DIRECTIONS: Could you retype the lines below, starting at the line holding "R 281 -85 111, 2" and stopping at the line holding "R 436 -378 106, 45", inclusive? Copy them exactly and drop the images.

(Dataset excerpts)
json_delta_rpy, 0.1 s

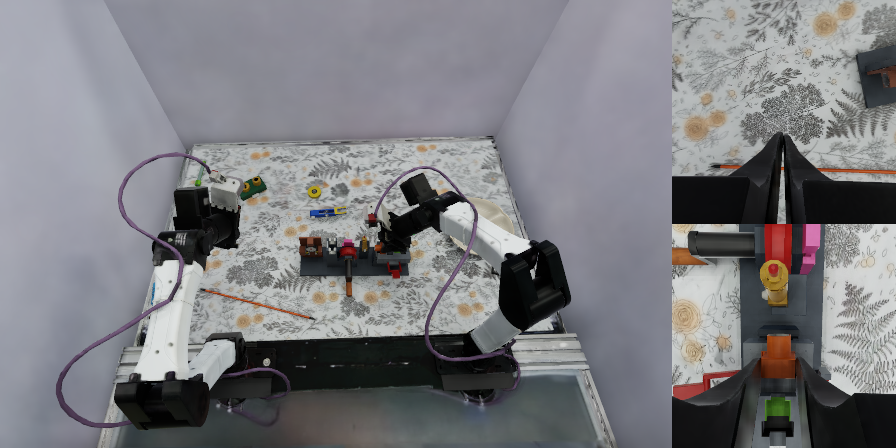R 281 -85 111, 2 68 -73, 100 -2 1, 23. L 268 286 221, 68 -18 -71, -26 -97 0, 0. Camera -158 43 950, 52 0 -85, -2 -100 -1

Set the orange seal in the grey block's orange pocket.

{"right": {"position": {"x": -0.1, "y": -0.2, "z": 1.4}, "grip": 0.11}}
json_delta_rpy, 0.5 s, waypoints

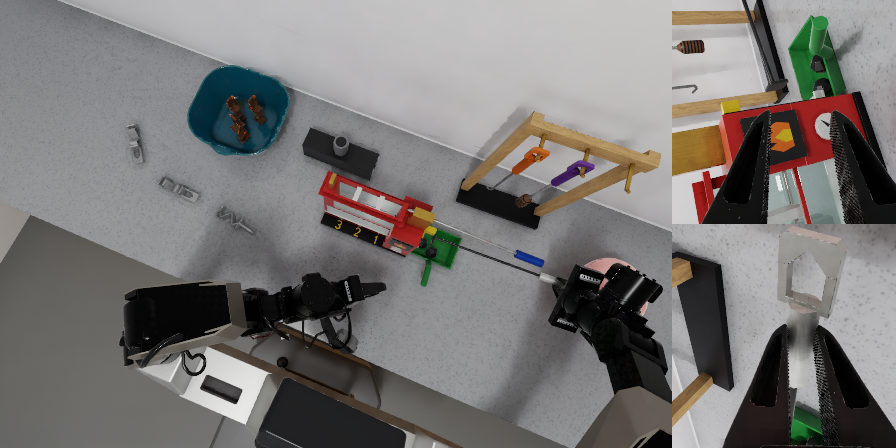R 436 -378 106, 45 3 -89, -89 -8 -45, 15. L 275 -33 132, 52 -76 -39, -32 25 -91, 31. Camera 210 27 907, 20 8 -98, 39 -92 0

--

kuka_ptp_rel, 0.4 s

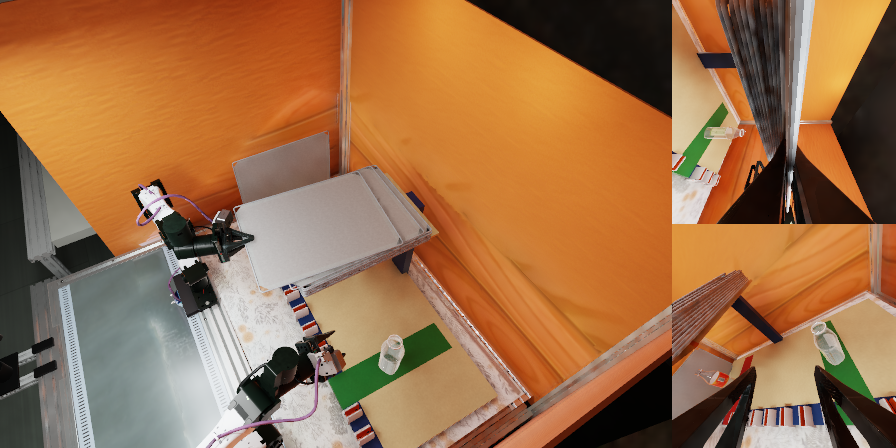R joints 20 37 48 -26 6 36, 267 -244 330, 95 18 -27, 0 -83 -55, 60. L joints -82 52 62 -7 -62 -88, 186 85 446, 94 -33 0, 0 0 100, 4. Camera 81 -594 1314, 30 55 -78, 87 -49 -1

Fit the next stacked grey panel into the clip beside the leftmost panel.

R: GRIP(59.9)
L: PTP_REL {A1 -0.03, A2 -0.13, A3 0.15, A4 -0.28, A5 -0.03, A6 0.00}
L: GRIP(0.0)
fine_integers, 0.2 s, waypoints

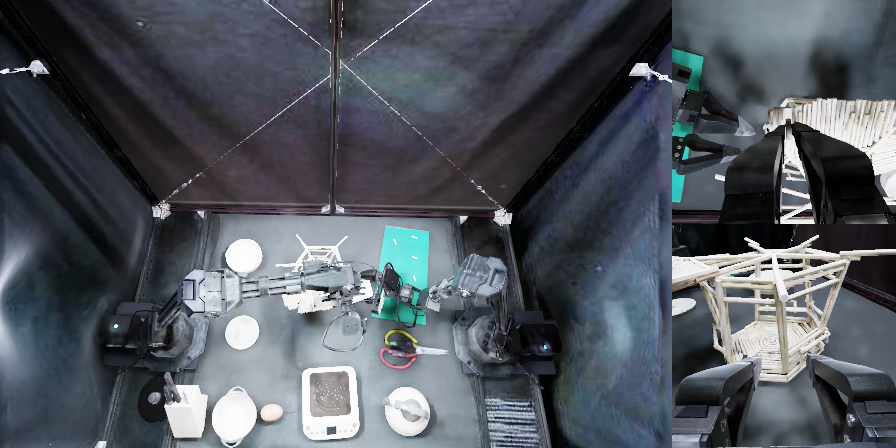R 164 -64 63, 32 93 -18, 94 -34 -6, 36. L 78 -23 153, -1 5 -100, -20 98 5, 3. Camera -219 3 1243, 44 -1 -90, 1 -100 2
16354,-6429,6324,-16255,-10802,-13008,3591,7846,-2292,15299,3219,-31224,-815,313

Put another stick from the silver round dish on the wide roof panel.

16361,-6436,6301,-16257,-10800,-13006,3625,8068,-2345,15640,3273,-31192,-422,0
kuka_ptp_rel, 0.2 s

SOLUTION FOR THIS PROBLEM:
R 281 -85 111, 2 68 -73, 100 -2 1, 23. L 268 286 221, 68 -18 -71, -26 -97 0, 0. Camera -158 43 950, 52 0 -85, -2 -100 -1

Set the orange seal in the grey block's orange pocket.

{"right": {"position": {"x": -0.1, "y": -0.2, "z": 1.4}, "grip": 0.11}}
json_delta_rpy, 0.5 s, waypoints

R 436 -378 106, 45 3 -89, -89 -8 -45, 15. L 275 -33 132, 52 -76 -39, -32 25 -91, 31. Camera 210 27 907, 20 8 -98, 39 -92 0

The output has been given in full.